The true power lies in the fact that it was never engineered. And the emotional weight of the moment is what gives it value.

Framing the moment as “orchestrated serendipity”, Ambrish Chaudhry, head of strategy, Asia, MSQ & Elmwood, said, “Most cultural moments are orchestrated, but every once in a while, something is truly serendipitous, Punch has been that for IKEA." 

Chaudhry added that IKEA’s amplification has been measured, focusing on belonging with the line "family being who we meet along the way", alignes with the brand’s proposition as a furniture store for people starting out in life.

That does not mean brands should stay silent. Several argue that amplification is appropriate, but calibrated. When sentiment is overwhelmingly positive and aligned with brand values, a light touch can strengthen salience.

The role of the brand, as Tengku Wazir Aziz, CEO of experiential marketing agency Novarch, said, is to accelerate momentum, not eclipse it. He points to Stanley’s widely shared 2023 moment, when a woman’s car caught fire and her Stanley tumbler was found intact in the wreckage. Rather than turning the incident into a hard sell, the brand responded with empathy, gifting her a new car and fresh products.

"They leaned in without exploiting the incident. The goodwill generated far outweighed any paid campaign," he added. 

Yen Sim, chief brand director of branding agency The Conscious Clan adds that this aligns with a broader shift in consumer expectations. The comfort economy is real, she says, but it now sits alongside a rising expectation of conscience. Audiences want emotional reassurance, but they also want to feel confident that what they buy supports something meaningful.

The consensus:

Make the product available, acknowledge the moment with humility, but resist the urge to force a campaign where culture has already done the work.

From plush to signal 

Beyond the tactical question of response lies a more fundamental one: Why did the product sell? Comfort, belonging and reassurance may not appear on quarterly dashboards, but they have always driven behaviour. Reynolds notes that people rarely buy products in isolation; they buy identity, nostalgia and emotional safety. What Punch triggered was not demand for stuffing and fabric, but rather symbolism. In uncertain and digitally saturated times, consumers gravitate toward familiarity and softness.

Lara Hussein, CEO of M+C Saatchi Malaysia, said that in aworld that feels increasingly complex and noisy, people are yearning for simplicity, sincerity and something they can emotionally relate to.

This story proves, once again, that emotion is one of the most powerful forces in branding.

She added that from a marketing perspective, this is PR instinct at its best. “IKEA did exactly what great brands do they responded quickly, simply and with sincerity.
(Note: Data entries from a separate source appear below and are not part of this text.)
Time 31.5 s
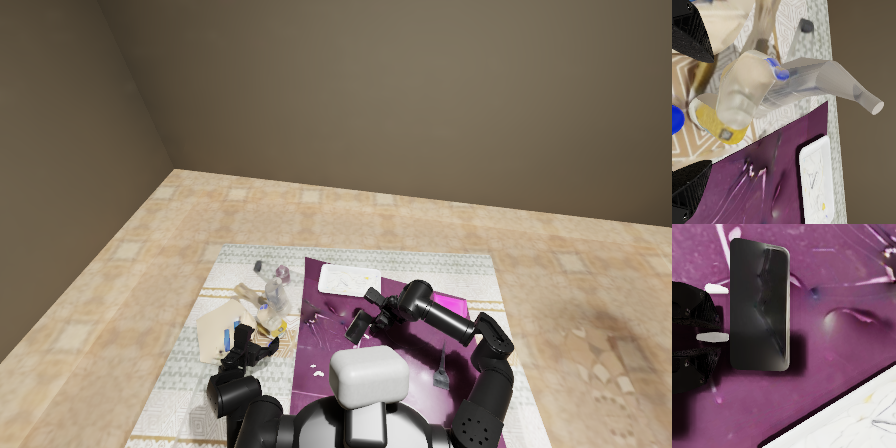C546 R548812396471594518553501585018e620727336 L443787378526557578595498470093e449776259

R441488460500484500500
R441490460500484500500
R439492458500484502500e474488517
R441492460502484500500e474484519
They didn’t over-brand it and over think or over strategise anything They acted in such a humanly caring way,” she said.

Robin Nayak, head of strategy at McCann Singapore, agrees that emotional drivers often outperform rational triggers, but with a caveat. Not all emotions are equal. The emotion being leveraged must reinforce the belief system the brand is building.
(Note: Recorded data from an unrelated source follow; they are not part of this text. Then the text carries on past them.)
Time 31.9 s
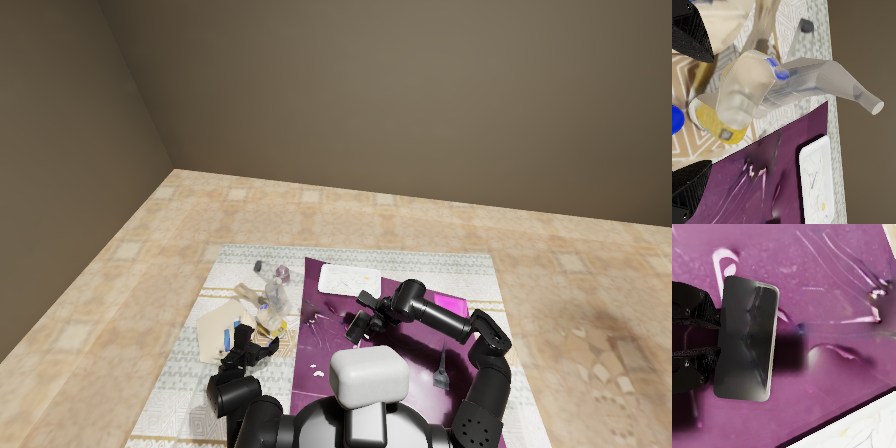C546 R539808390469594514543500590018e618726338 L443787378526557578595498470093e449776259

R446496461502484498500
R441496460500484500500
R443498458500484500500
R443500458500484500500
"Right now, the world seems to be in a dark period, of wars, vitriol and economic pain. So, a moment of hope, levity or positivity can cut through and strike a meaningful chord with shoppers," he added. 
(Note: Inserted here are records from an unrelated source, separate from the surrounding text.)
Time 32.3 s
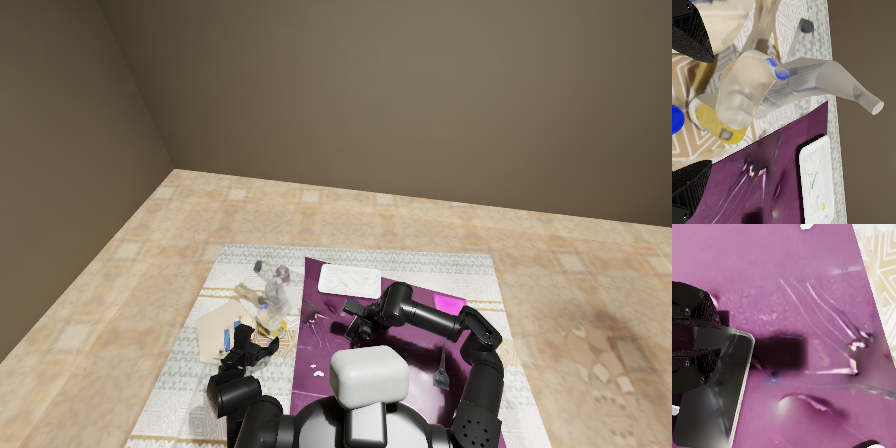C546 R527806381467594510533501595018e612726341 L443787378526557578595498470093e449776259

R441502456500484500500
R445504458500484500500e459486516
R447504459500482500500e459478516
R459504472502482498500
Behavioural science also offers a complementary lens. According to Chan Leong Teng, CEO of digital marketing agency Skribble said that in times of fatigue or instability, consumers naturally seek small, affordable comforts.

"When culture adopts a product, it stops being a SKU and becomes a signal. When Punch is forced to find a friend because his family and others don’t accept him, his plush is there to make him feel safe. You’re going to 'melt' just thinking about it," he added. 

Designed for adoption, not virality

If virality cannot be scripted, can it be prepared for? Some cultural moments simply happen, they cannot be planned, but they can be planned for, Nayak said. That means maintaining an always-on view of culture, filtering emerging conversations through the lens of a brand’s core beliefs.

When alignment appears, brands must move intentionally and at pace. React too slowly and the opportunity evaporates. React without alignment and the risk of backlash grows.

Others say that readiness comes from brand consistency and emotional equity compounds over time. "IKEA already stands for warmth, home and democratic comfort - so when Punch adopted the plush, it was basically a metaphor for any one of us falling in love with an IKEA product," said Reynolds. 

Teng describes this as engineering conditions, not outcomes. Simple, recognisable and emotionally neutral products are easier for audiences to project meaning onto. Wazir calls it emotional design, building products and brand worlds that invite storytelling, even if the specific story is unpredictable.

"When a message truly aligns with that sentiment, it compounds. It circulates, gains affirmation, and accelerates. That snowball effect is what turns resonance into virality," he noted. 

The responsibility of attention

Yet viral warmth often arrives with complexity. Punch’s story sparked conversations about animal welfare, digital discourse and even commercial opportunism. In such moments, brands are not merely retailers, they are perceived as values-led actors.

The Conscious Clan's Sim cautions that when wildlife is involved, the brand should not cast itself as the hero. The attention should be connected to something meaningful, whether that is education, habitat protection or credible partnerships. She added:

The smartest move is to respond with empathy, protect the customer experience, and then use the spotlight to do good.

Others stress discernment. Not every trend warrants participation. Emotional equity can erode quickly if brands appear to hijack vulnerability or monetise grief. A pause-assess-align-respond approach is often wiser than immediate amplification.

"If there’s even a slight risk of reputational backlash when touching on sensitive or controversial issues brands must remember that the internet moves fast but reputation damage lasts long," said Teng.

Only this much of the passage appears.